Landscape-Level Effects on Avifauna Within Tropical Agriculture in the Western Ghats: Insights for Management and Conservation

Jai Ranganathana, Jagdish Krishnaswamy, M. O. Anand | 2010

Abstract

A critical handicap to tropical biodiversity conservation efforts in agroecosystems is the unknowns regarding the influence of landscape-scale factors on the persistence of species. To address these uncertainties, we explored two essential landscape-scale questions, within India’s biologically-rich Western Ghats, examining two nearby human-dominated landscapes that dramatically differed in their pattern of land cover. First, how does the proximity of intact forest patches affect bird community composition within agricultural landscapes? Second, can simple remote sensing-derived measures (brightness, wetness, and NDVI) be used to estimate native bird species composition within those landscapes? In both landscapes, as distance to intact forest decreased, the similarity in bird community composition between agricultural areas and intact forest increased.
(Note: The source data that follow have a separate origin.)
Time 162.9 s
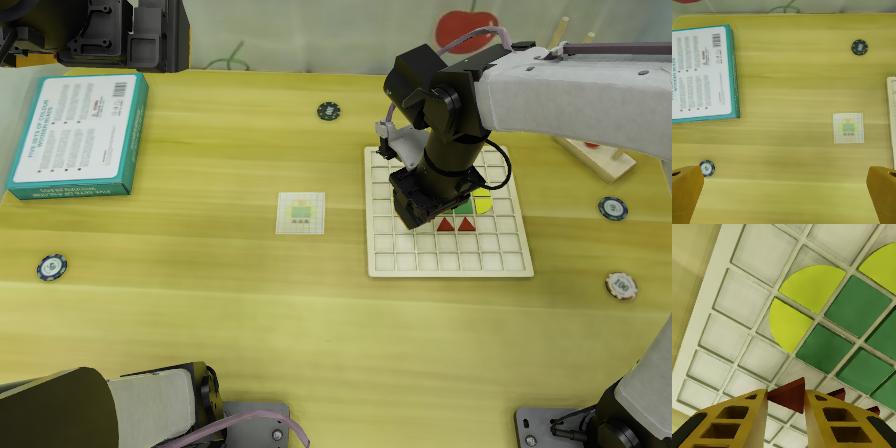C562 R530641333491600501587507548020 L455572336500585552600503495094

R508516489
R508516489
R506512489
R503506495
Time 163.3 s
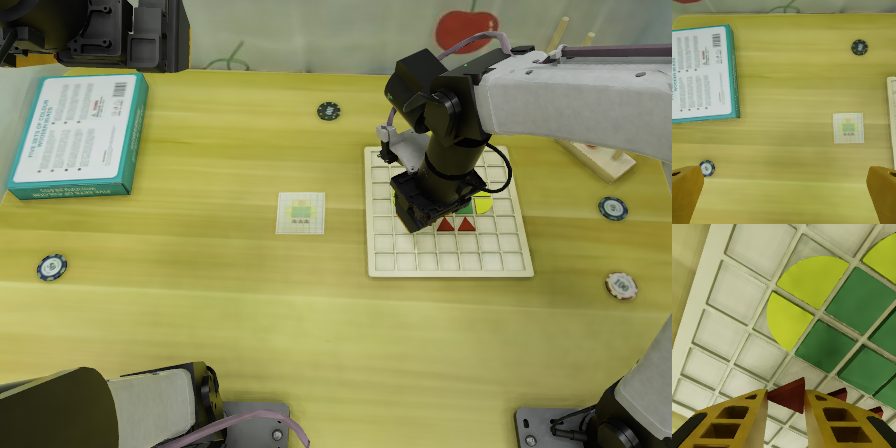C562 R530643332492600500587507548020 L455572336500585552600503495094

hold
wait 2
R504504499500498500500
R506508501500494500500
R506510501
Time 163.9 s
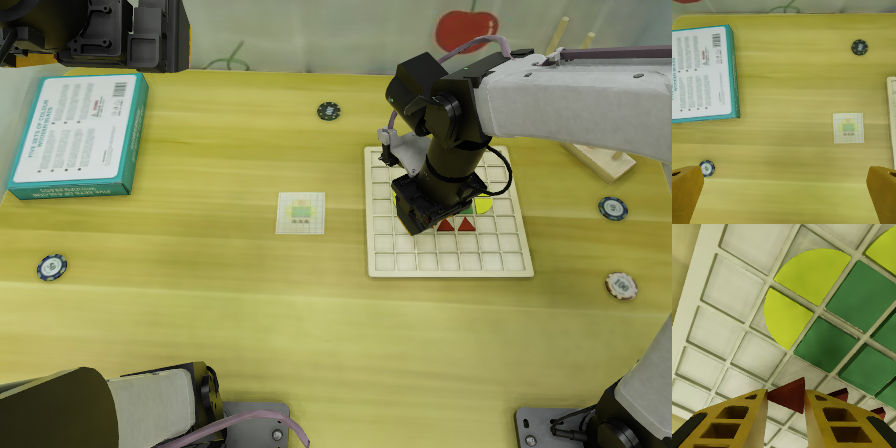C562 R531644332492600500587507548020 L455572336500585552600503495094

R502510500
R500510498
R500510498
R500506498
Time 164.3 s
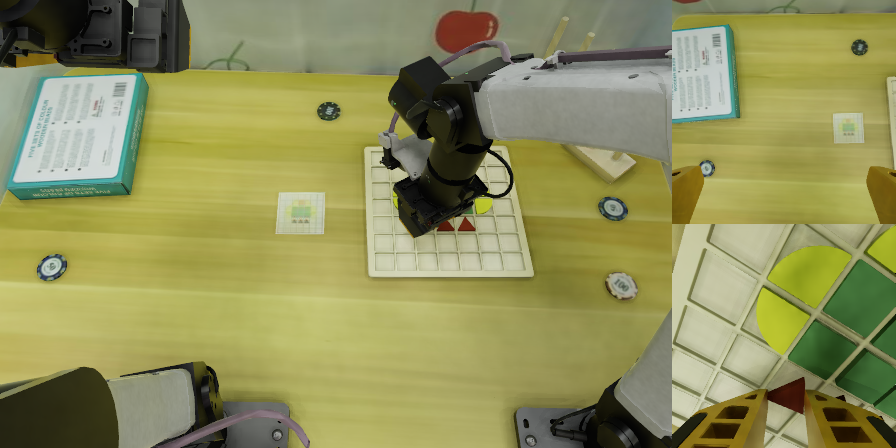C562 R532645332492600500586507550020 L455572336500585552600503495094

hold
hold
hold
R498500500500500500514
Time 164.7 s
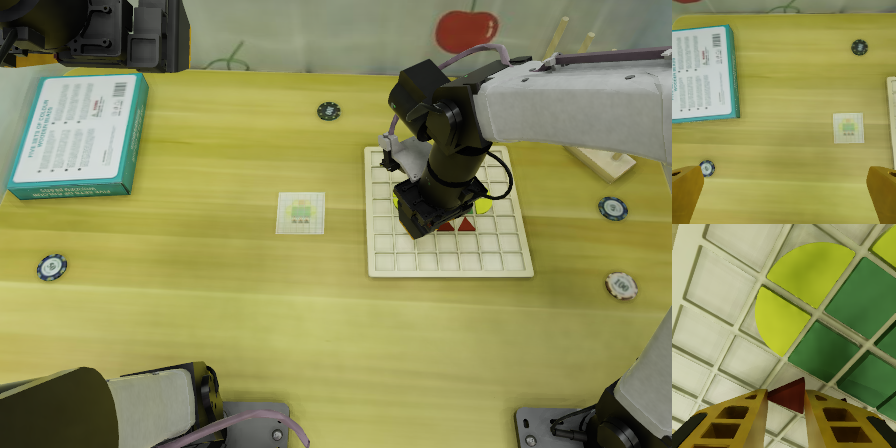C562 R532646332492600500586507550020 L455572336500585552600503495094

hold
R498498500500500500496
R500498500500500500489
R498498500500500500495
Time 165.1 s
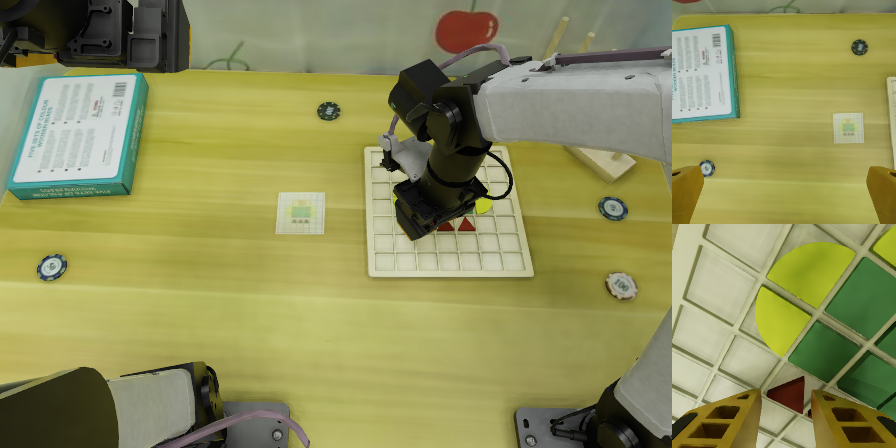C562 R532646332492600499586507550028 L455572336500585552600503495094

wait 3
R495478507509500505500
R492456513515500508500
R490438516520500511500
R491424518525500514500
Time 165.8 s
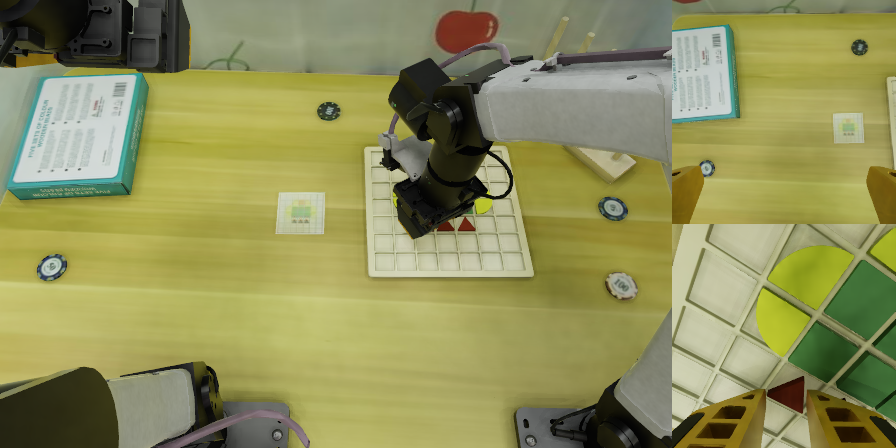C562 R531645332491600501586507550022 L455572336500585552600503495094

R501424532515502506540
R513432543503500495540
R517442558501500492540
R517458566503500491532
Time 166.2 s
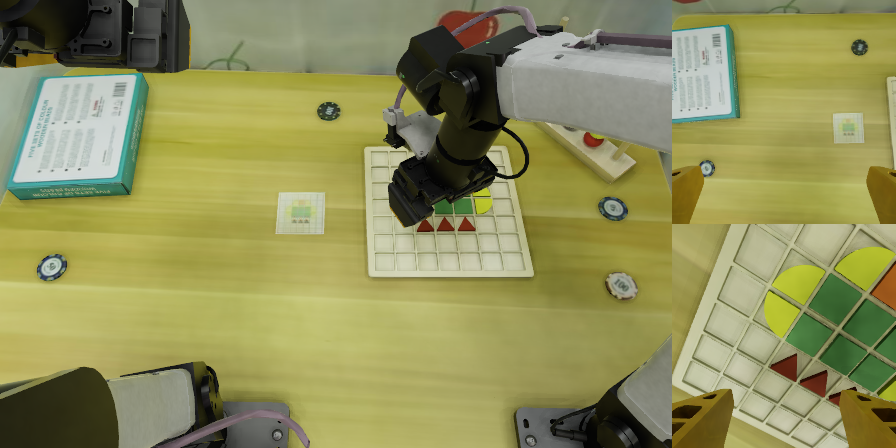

This suggests that the retention of tropical forest bird communities within human-dominated landscapes critically depends on the maintenance of nearby intact forest. In an answer to the second question, the remote sensing measures correlated with forest-affiliated avian species richness in only one of the two landscapes, reflecting an ecological difference between the two in the response of forest bird species to local agricultural conditions. In the landscape where a correlation was found, there was high variation in vegetative structure, which strongly impacted both the remote sensing measures and forest bird species richness. In the other landscape, forest species richness strongly correlated with changes in tree species composition in the agriculture, a factor that could not be detected by the remote sensing metrics. In order to successfully conserve biodiversity in tropical agricultural landscapes, our findings show that it is essential to conserve intact forest within those landscapes and to understand the effect of local agricultural practices on species.